The use of silent speech interfaces (SSI) has gained popularity recently. Silent speech has more application situations than spoken speech because it does not require users to vocalize sounds, which has limitations.

Ruidong Zhang, an information science doctorate student, is wearing EchoSpeech. This silent-speech recognition interface uses acoustic detection and artificial intelligence to continually recognize up to 31 unvocalized commands based on lip and mouth motions.

According to researchers, The low-power, wearable interface, developed by Cornell’s Smart Computer Interfaces for Future Interactions (SciFi) Lab, takes only a few minutes of user training data before it can recognize commands and run on a smartphone.

Image showing EchoSpeech
Credit: Cornell Chronicle

The EchoSpeech glasses, equipped with microphones and speakers the size of pencil erasers, transform into a wearable AI-powered sonar system, sending and receiving soundwaves across the face and tracking mouth movements. The echo profiles are then analyzed in real-time by a deep learning system built by SciFi Lab researchers, with around 95% accuracy. 

Zhang is the lead author of “EchoSpeech: Continuous Silent Speech Recognition on Minimally-obtrusive Eyewear Powered by Acoustic Sensing,” which will be presented this month in Hamburg, Germany, at the Association for Computing Machinery Conference on Human Factors in Computing Systems (CHI). 

Zhang from Cornell University said, “For people who cannot vocalize sound, this silent speech technology could be an excellent input for a voice synthesizer. It could give patients their voices back.”

EchoSpeech could be used to communicate with others via smartphone in places where voice is inconvenient or improper, such as a busy restaurant or a quiet library, with further development. The silent speaking interface can also be utilized with design tools such as CAD when connected with a stylus, eliminating the need for a keyboard and mouse.

He also said, “We’re moving sonar onto the body.” 

The SciFi Lab has created various wearable gadgets that use machine learning and tiny, miniature video cameras to track body, hand, and facial movements. The lab recently switched from cameras to acoustic sensors to track face and body movements, citing excellent battery life, stricter security and privacy, and smaller, more compact gear as reasons. EchoSpeech is based on the lab’s related acoustic-sensing technology, EarIO, a worn earbud that records facial movements.

According to Cheng Zhang, Most silent-speech recognition technology is limited to a small set of prepared orders. It needs the user to face or wear a camera, which is neither practical nor practicable. He noted that there are also significant privacy risks with wearable cameras for both the user and others with whom the user interacts.

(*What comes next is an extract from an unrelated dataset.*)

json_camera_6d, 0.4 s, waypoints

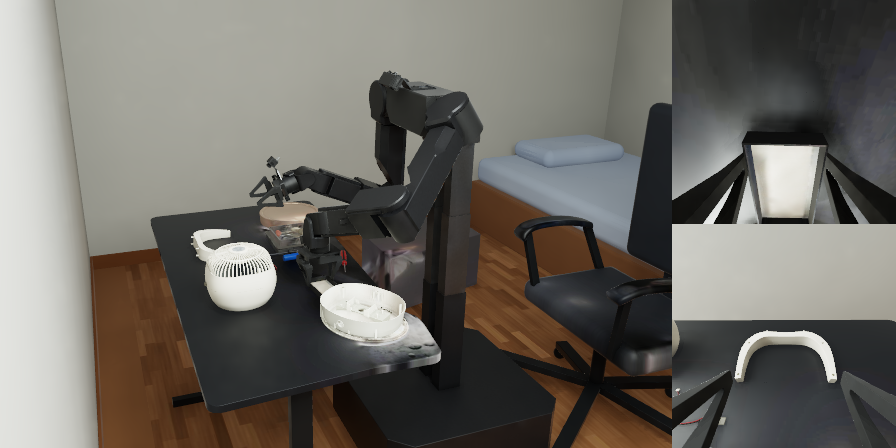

EchoSpeech, an acoustic detection technology, eliminates the need for wearable video cameras. According to François Guimbretière, professor of information science at Cornell Bowers CIS and a co-author, Because audio data is significantly smaller than image or video data, it requires less bandwidth to analyze. It can be conveyed to a smartphone in real time over Bluetooth.

He said, “And because the data is processed locally on your smartphone instead of uploaded to the cloud. Privacy-sensitive information never leaves your control.”

According to Cheng Zhang, battery life also rises enormously: ten hours with acoustic sensing versus 30 minutes with a camera.

SciFi Lab researchers are investigating smart-glass applications that track the facial, eye, and upper body motions in future work. 

The researcher said, “We think glass will be an important personal computing platform to understand human activities in everyday settings.” 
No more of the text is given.